Vitamin C (ascorbic acid) is indeed a very good quality preserver even
at low dose - keeps color and flavor stable. It will not however
inhibit microorganisms at the normal level of incorporation in RTD
tea. Preservation (bug kill) is achieved either by heating the drink
in its bottle to pasteurization temperature (80 deg C), or
sterilization temperature (90 deg C plus). Pasteurization gives a
short shelf life and sterilization a long one. But RTD drink product
life in the bottle traditionally depends on a combination of the
preserving effects of acidity, sugar level, carbonation, permitted
bactericides, temperature after bottling and heating time - these are
juggled by the product developer to optimize flavor, maximize
keepability, and minimize cost of production. Product format also
influences the mix - until recently a PET bottle could only survive
pasteurization tempertaures. For a "nothing added" product containing
just water, tea and Vit C, its shelf life will depend on heating
alone, and as long heating destroys quality a better system has been
devised.
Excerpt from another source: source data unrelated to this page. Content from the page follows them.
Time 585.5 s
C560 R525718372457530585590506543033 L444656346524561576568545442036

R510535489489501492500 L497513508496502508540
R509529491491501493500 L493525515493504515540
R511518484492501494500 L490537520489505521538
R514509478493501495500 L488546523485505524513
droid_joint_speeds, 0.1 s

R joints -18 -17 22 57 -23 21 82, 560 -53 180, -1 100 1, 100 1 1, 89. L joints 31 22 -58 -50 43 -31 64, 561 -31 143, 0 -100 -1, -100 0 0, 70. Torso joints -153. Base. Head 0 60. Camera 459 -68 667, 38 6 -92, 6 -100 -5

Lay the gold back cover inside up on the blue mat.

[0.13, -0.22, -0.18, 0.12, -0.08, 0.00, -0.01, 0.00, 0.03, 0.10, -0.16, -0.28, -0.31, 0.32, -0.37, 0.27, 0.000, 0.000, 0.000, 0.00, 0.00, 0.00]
This is "hot fill" - the liquid is quickly heat sterilized
in a vat or flash sterilized in seconds passing it along a thin heated
tube (no over long sterilizing times due to the insulation of the
glass bottle) then filled in a sterile room into pre sterilized
bottles and capped with sterile caps before emerging from the sterile
environment. This process is more expensive but gives a superior
product, and I would guess SN's retail tea was made thus. Difficult
to do this at home!

Nigel at Teacraft


On 28 Dec, 00:42, SN wrote:
Just had some bottled tea, and noticed the bottle says man: 6/15/2006,
exp: 12/14/2007 *(...freshly 'expired' )

The label of course says: "pure black tea, unsweetened, with no
preservatives or anything else to stand in the way of clean, fresh
taste and numerous health benefits."

it does have vit C. but its not detectable (by me) in taste.

One time i made a couple bottles of tea (without getting my hands in
the liquid), stuck them hot in the fridge and maybe about 2 weeks they
started to smell like they were going towards expiration...

do they freeze them or is the little vit C so strong?